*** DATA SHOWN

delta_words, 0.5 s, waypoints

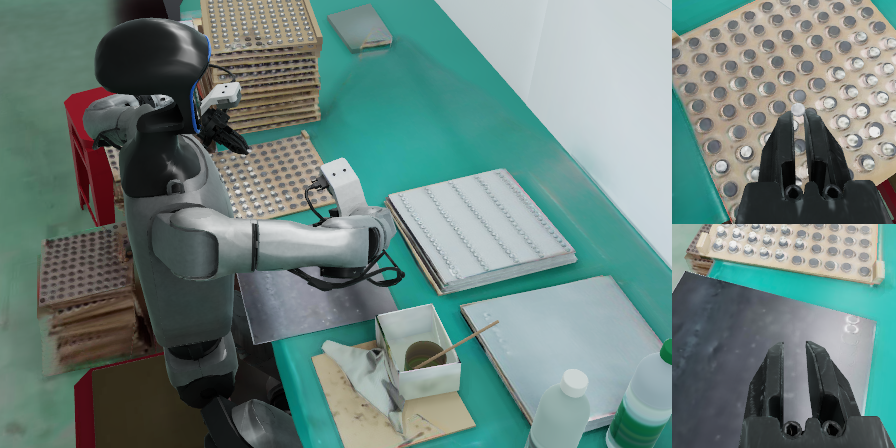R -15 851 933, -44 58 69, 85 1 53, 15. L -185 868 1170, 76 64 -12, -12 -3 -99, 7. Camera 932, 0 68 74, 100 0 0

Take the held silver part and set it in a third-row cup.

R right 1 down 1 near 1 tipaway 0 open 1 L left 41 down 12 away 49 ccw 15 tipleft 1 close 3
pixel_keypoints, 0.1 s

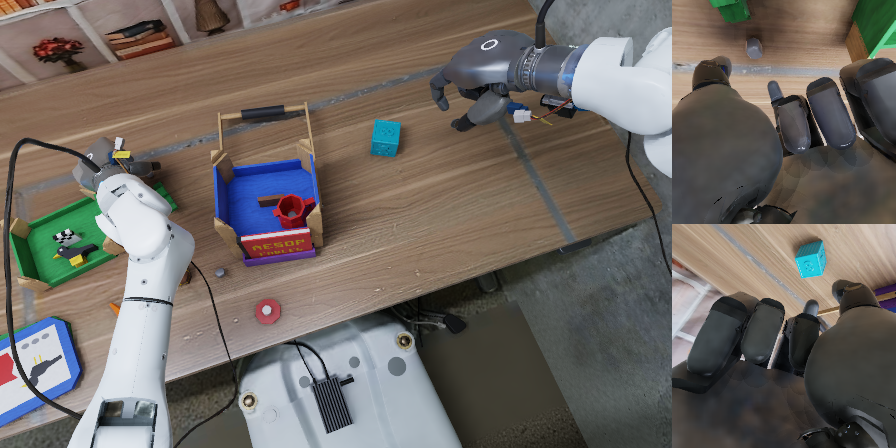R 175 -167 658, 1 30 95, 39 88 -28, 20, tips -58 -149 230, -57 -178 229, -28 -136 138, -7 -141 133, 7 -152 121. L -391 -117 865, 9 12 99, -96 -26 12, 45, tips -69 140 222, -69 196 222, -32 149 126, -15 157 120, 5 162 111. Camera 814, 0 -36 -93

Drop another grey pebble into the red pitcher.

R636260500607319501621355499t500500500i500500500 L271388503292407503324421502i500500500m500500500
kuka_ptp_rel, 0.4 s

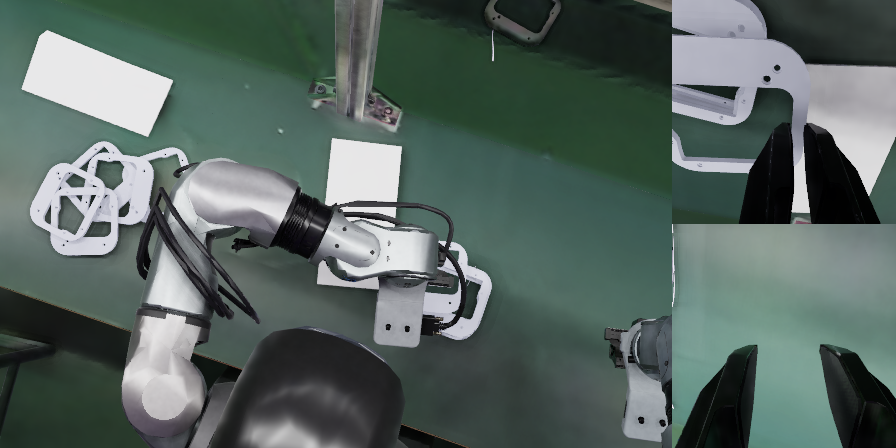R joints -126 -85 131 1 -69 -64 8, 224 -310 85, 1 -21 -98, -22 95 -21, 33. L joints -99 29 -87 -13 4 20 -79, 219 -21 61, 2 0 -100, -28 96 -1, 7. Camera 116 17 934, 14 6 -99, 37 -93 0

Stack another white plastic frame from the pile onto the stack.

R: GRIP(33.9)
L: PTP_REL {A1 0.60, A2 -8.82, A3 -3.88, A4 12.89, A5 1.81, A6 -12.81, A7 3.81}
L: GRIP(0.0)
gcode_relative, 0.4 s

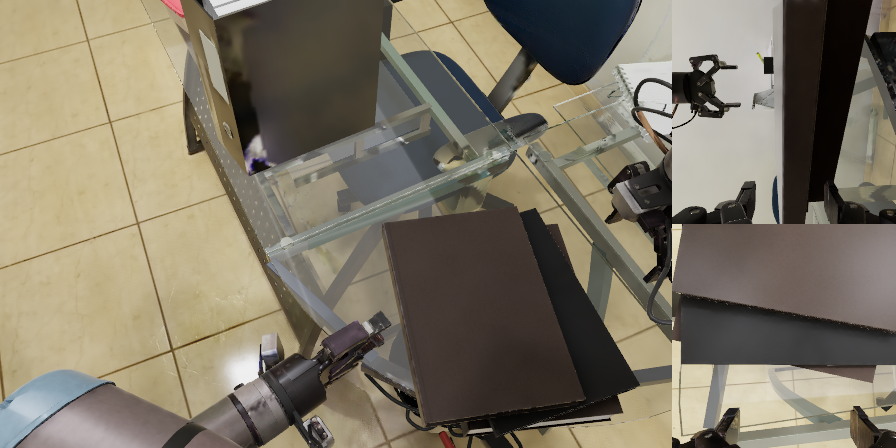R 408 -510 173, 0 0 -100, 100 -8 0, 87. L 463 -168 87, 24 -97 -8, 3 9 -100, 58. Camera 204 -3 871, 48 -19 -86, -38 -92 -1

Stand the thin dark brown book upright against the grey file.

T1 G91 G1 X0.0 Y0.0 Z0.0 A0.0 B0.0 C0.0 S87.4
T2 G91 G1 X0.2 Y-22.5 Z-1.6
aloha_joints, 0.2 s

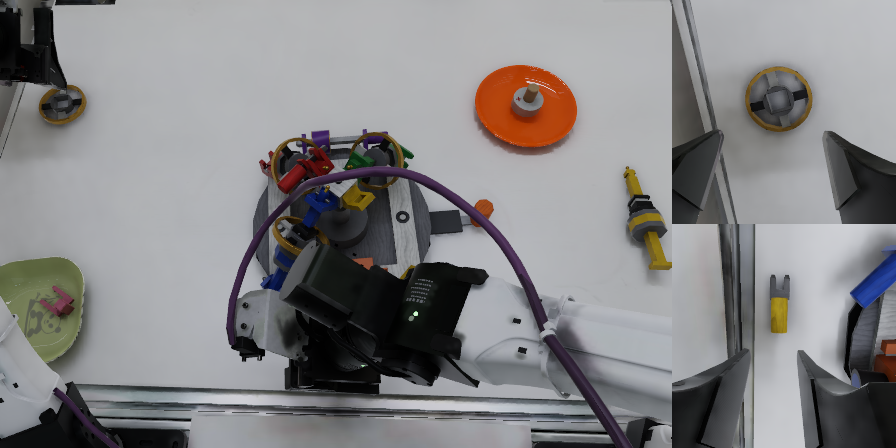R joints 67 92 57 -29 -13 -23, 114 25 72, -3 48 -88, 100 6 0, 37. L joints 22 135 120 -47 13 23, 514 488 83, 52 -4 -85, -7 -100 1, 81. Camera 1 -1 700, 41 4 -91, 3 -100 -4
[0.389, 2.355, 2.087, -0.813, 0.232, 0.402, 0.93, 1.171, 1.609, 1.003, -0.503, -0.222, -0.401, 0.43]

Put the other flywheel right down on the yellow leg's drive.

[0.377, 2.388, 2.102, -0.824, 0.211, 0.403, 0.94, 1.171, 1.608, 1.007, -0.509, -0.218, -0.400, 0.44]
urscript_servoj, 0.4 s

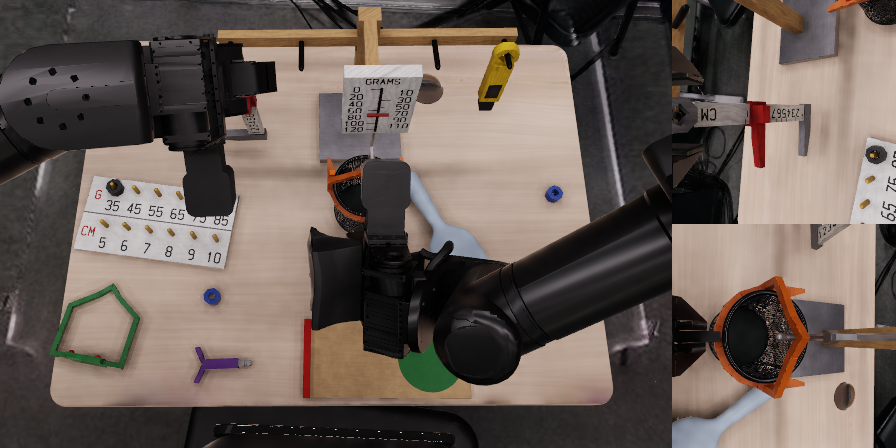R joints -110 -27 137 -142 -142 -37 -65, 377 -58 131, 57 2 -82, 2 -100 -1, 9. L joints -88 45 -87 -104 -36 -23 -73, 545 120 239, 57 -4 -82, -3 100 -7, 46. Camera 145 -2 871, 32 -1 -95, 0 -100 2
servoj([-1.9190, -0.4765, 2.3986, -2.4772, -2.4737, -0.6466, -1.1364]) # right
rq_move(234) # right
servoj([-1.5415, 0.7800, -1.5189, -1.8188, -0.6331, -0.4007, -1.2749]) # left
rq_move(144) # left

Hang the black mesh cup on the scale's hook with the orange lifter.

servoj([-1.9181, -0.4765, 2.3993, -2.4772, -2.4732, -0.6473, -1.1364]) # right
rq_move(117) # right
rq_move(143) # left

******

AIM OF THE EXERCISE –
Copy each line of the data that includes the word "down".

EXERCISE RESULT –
R right 1 down 1 near 1 tipaway 0 open 1 L left 41 down 12 away 49 ccw 15 tipleft 1 close 3
Put the other flywheel right down on the yellow leg's drive.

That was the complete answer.